Many Burns members and theatergoers have expressed as much frustration with the theater’s silence as with the incident itself.
“The response from the Jacob Burns has been very disappointing, especially for an organization that in the past has played an active role as a supporter of the Jewish community through the production of their Jewish Film Festival,” Ben Serebin, president of Pleasantville Community Synagogue, told The Examiner in an email. “One wonders if this is a business decision to run the Festival, or if they are a true supporter of the Jewish community. I hope the Jacob Burns Film Center will publicly address this past incident and clarify how they will prevent such incidents from occurring again in the future.”
The saga has led some longtime Burns members to cancel their memberships and vow not to return to the theater. After Thursday’s screening, Chappaqua resident Anne Angowitz told Ziesel that the screening was bittersweet; the Burns had long been a second home for her, but she knew this would likely be the last time she ever set foot in the theater, unless a statement was made apologizing for the clerk’s behavior.
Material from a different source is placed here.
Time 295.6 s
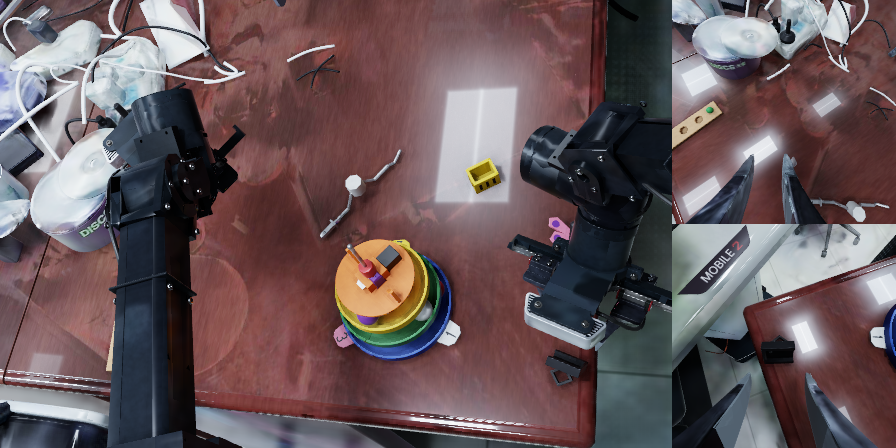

But others angered by the Burns’ actions are not abandoning the theater altogether. Sena Baron, a Sleepy Hollow resident who helped organize the letter-writing campaign calling for October 8 to be screened, said that she would rather continue trying to effect positive change than abandon the theater altogether.
While the Burns held just one screening of the documentary, other local theaters including the Bedford Playhouse held multiple showings.
After the screening, Sachs said she only found out about the controversy at the Burns when her mother, who lives in Florida, learned about it from a social media post and brought it up to her.
“I am super grateful,” she said. “When you make noise and we stand up and we’re vocal, things change. It just shows what a difference you can all make.”
May Day
But if the patrons inside the theater were angry that not enough had been done about the clerk’s alleged outburst, the (perhaps former) staffers handing out fliers outside the theater were upset that the clerk had been let go at all. The pamphlet said the organization’s senior leadership “wrongfully terminated a trusted and considerate employee with no conversation or discussion based on targeted, false, and malicious accusations from a customer.”
The pamphlet also listed demands of higher wages and safer working conditions, and said that senior leadership harasses employees and dismisses their concerns. It also noted that leadership does not work on holidays, but expects staff to do so.
The employee, who did not give her name, said roughly eight to ten people had participated in the walkout. Asked whether the discussion over whether to show October 8 at the theater had divided the theater’s staff, she acknowledged that it had, as it has caused division within the community. However, she stressed that the walkout was centered on working conditions rather than the one incident or the debate over the documentary. She stressed the connection between the May 1 date, May Day, and her advocacy for workers’ rights.
The employee would not discuss the incident with the clerk, saying she was not there to speak to the media. The Examiner reporter on the scene provided contact information and urged her to pass it along to the clerk, or any other employee willing to speak about the incident. However, no one contacted The Examiner.
JBFC did not respond to an inquiry earlier today about the walkout or about whether the theater planned to issue a statement over the Goldsteins accusations or the request to publicly condemn antisemitism.